There is no magic “Bali digital nomad visa” in force in 2026 as a separate, clearly codified category. Most “digital nomads” are using C3 visit visas or VoA extensions while working for foreign employers, or they formalise through E2 investor KITAS if they build a serious business base.
How we can help you choose & apply
Indonesia’s C, D and E visa system is more coherent than it was in 2019, but it’s still not simple to navigate from the outside. Small differences in your situation – passport, marital status, shareholding structure, intended activities – can push you toward a very different visa path.
If you want a clear, honest view of your options and costs, including vetted professional help to apply and to structure a premium Bali stay, you can start via plan your trip. Share your rough dates and goals, and we’ll follow up over WhatsApp with questions, a recommended visa path, and a cost range before you commit.
FAQs: Indonesia visa types (C, D & E)
Can I work remotely in Bali on a tourist visa?
You can usually work online for foreign employers or clients while in Indonesia on a C visit visa, as long as your income and contracts stay outside Indonesia and you are not visibly running a local business or taking a local job.

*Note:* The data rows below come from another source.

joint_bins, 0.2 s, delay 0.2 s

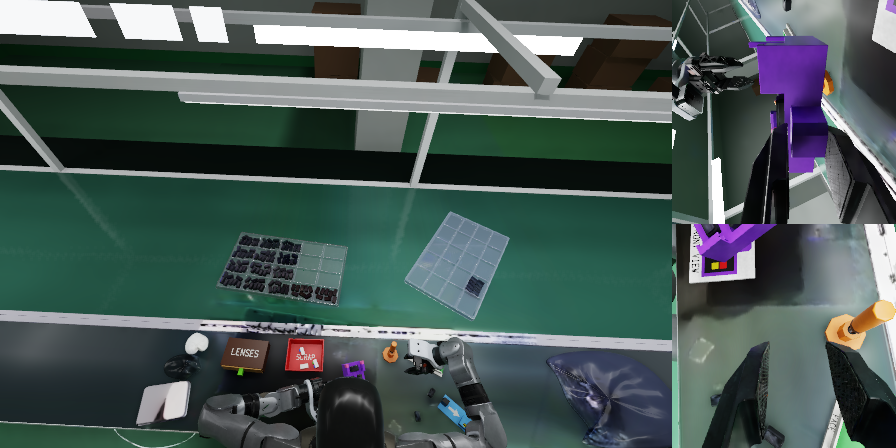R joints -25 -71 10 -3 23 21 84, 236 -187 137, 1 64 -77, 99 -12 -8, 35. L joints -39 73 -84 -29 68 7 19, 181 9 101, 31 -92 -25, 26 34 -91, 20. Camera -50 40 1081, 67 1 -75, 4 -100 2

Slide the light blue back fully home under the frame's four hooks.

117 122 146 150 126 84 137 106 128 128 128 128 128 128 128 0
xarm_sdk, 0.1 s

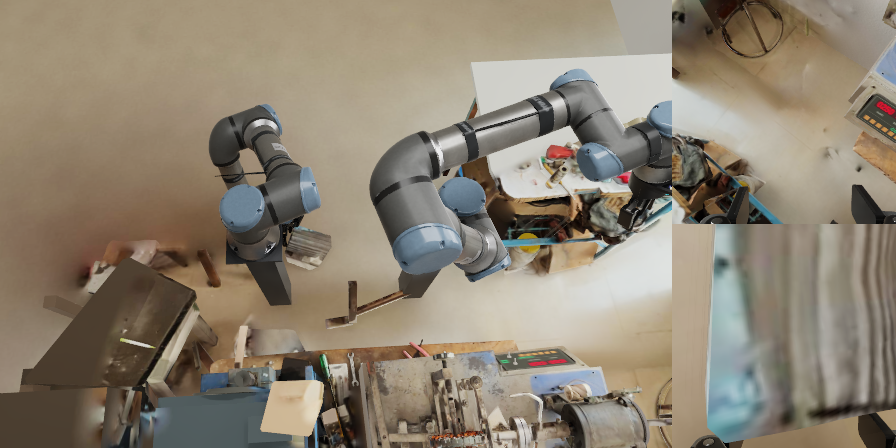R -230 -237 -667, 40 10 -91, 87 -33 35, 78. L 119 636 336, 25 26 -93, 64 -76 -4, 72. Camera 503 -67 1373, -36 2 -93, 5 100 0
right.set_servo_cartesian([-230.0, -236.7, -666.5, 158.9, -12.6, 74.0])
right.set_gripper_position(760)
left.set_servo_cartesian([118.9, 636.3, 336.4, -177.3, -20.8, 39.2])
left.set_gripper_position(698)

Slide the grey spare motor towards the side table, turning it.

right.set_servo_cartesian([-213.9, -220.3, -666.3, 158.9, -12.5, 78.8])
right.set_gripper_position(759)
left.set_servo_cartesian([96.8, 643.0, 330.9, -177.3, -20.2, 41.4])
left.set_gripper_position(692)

The law doesn’t explicitly describe “digital nomads”, so this sits in a grey zone. The clearer your separation from Indonesian commercial activity, the lower your risk.

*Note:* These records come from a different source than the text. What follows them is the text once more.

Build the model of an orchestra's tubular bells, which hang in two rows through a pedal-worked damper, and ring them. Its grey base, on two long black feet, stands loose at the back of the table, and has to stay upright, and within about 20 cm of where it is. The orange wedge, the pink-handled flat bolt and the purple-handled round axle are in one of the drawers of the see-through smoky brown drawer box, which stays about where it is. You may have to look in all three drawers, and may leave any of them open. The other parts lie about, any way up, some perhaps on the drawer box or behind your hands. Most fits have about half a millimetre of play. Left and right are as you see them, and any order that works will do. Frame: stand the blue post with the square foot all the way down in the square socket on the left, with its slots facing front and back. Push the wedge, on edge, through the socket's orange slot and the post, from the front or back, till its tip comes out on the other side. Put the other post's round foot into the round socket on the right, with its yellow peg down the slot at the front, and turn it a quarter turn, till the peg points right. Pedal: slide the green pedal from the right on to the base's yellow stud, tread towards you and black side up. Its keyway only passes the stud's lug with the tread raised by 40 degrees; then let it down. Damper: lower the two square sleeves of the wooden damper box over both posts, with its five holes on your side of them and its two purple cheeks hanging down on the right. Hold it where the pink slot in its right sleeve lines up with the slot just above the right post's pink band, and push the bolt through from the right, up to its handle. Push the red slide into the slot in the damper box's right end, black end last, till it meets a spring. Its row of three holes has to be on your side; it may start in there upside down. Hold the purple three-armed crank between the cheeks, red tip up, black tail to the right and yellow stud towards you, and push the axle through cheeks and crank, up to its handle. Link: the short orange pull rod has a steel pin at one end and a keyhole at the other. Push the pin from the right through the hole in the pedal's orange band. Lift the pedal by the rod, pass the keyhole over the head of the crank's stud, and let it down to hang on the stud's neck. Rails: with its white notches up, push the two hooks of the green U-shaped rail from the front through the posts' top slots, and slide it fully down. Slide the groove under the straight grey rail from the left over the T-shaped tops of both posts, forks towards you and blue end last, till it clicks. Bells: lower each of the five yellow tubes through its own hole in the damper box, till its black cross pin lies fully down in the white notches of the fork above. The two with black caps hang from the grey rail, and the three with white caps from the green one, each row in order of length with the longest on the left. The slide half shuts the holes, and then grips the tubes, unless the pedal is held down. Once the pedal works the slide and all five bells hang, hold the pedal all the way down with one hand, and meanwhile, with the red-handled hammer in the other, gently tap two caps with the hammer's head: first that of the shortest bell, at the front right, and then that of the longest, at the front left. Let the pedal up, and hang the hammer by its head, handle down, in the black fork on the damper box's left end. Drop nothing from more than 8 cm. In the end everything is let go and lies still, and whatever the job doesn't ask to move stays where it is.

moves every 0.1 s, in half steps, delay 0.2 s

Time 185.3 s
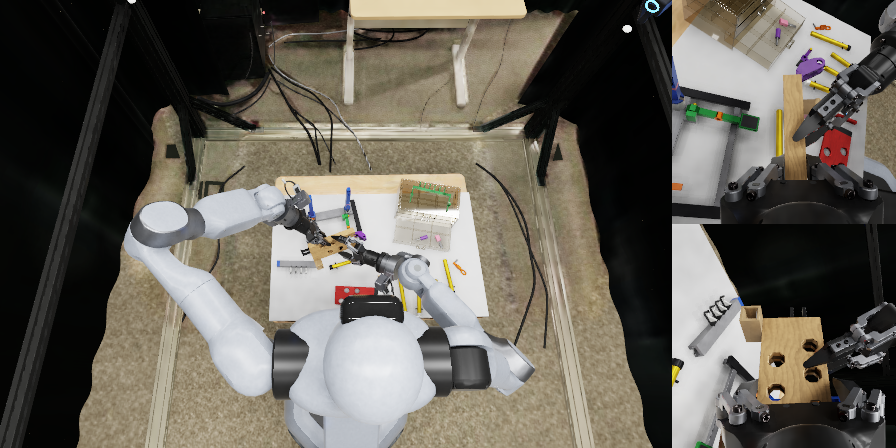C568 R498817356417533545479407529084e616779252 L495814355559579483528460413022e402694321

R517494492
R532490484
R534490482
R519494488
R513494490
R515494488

What is the “best” visa for long-term stays in Bali?
The best visa depends on your basis for being here. If you will be employed locally, that’s a work KITAS (E1). If you invest and manage your own company, it’s likely an investor KITAS (E2). Married to an Indonesian, you use a spouse KITAS (E3). Over 55 with no work, a retirement KITAS (E4). Using visit visas indefinitely is possible for some, but becomes risky and inconvenient over time.
How much does a KITAS cost in total?
Government stay-permit fees often sit around USD 150–300 per year (last verified June 2026), but total cost depends hugely on category. Work KITAS adds manpower levies; investor KITAS adds company setup and capital; retirement KITAS adds sponsor fees and insurance. For most people, the all-in annual budget runs from several hundred to several thousand US dollars. A personalised quote is the only honest way to estimate.
Can I switch from a tourist visa to a KITAS without leaving Indonesia?
In some periods and regions, onshore conversion from C visit status to E KITAS has been allowed; in others, authorities insist on offshore issuance. Policy and practice can change faster than websites are updated. If you know you want a KITAS, it’s usually safer to plan for offshore processing, then adapt if a reliable onshore route is currently accepted.
What happens if I overstay my Indonesian visa?
Overstays incur a per-day fine that has increased over time and is enforced strictly. Short overstays typically end with payment and a stern warning; longer overstays can lead to detention, blacklisting, or deportation at your own cost. Immigration systems at Bali and other airports track entries and exits closely, so it’s far better to extend or exit on time than rely on “grace periods”.